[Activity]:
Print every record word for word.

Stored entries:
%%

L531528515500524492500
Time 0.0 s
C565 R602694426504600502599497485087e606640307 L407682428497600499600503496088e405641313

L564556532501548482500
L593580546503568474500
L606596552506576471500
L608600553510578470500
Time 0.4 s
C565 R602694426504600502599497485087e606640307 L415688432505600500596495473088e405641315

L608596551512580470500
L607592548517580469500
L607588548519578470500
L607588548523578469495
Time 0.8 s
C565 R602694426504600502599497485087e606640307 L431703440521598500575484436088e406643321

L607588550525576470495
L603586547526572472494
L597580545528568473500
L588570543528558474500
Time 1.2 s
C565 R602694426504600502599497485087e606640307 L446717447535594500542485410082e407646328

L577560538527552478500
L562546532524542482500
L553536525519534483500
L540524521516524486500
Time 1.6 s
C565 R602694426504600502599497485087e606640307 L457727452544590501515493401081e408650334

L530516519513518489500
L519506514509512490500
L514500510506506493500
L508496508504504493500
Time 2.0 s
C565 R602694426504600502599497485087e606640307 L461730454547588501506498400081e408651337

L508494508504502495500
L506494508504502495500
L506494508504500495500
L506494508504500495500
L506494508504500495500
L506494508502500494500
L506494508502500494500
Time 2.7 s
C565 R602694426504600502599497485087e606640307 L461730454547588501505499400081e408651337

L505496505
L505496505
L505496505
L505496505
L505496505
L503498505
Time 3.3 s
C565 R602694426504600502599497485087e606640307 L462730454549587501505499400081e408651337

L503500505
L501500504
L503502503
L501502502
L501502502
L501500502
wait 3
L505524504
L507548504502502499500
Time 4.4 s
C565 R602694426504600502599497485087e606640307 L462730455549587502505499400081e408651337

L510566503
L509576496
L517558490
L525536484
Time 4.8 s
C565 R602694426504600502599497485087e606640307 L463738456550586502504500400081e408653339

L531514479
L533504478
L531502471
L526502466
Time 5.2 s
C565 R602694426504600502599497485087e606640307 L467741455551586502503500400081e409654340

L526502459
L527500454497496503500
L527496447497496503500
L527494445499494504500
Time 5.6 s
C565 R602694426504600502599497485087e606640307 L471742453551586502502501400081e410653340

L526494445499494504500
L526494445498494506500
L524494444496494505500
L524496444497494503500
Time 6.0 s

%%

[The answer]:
L531528515500524492500
Time 0.0 s
C565 R602694426504600502599497485087e606640307 L407682428497600499600503496088e405641313

L564556532501548482500
L593580546503568474500
L606596552506576471500
L608600553510578470500
Time 0.4 s
C565 R602694426504600502599497485087e606640307 L415688432505600500596495473088e405641315

L608596551512580470500
L607592548517580469500
L607588548519578470500
L607588548523578469495
Time 0.8 s
C565 R602694426504600502599497485087e606640307 L431703440521598500575484436088e406643321

L607588550525576470495
L603586547526572472494
L597580545528568473500
L588570543528558474500
Time 1.2 s
C565 R602694426504600502599497485087e606640307 L446717447535594500542485410082e407646328

L577560538527552478500
L562546532524542482500
L553536525519534483500
L540524521516524486500
Time 1.6 s
C565 R602694426504600502599497485087e606640307 L457727452544590501515493401081e408650334

L530516519513518489500
L519506514509512490500
L514500510506506493500
L508496508504504493500
Time 2.0 s
C565 R602694426504600502599497485087e606640307 L461730454547588501506498400081e408651337

L508494508504502495500
L506494508504502495500
L506494508504500495500
L506494508504500495500
L506494508504500495500
L506494508502500494500
L506494508502500494500
Time 2.7 s
C565 R602694426504600502599497485087e606640307 L461730454547588501505499400081e408651337

L505496505
L505496505
L505496505
L505496505
L505496505
L503498505
Time 3.3 s
C565 R602694426504600502599497485087e606640307 L462730454549587501505499400081e408651337

L503500505
L501500504
L503502503
L501502502
L501502502
L501500502
wait 3
L505524504
L507548504502502499500
Time 4.4 s
C565 R602694426504600502599497485087e606640307 L462730455549587502505499400081e408651337

L510566503
L509576496
L517558490
L525536484
Time 4.8 s
C565 R602694426504600502599497485087e606640307 L463738456550586502504500400081e408653339

L531514479
L533504478
L531502471
L526502466
Time 5.2 s
C565 R602694426504600502599497485087e606640307 L467741455551586502503500400081e409654340

L526502459
L527500454497496503500
L527496447497496503500
L527494445499494504500
Time 5.6 s
C565 R602694426504600502599497485087e606640307 L471742453551586502502501400081e410653340

L526494445499494504500
L526494445498494506500
L524494444496494505500
L524496444497494503500
Time 6.0 s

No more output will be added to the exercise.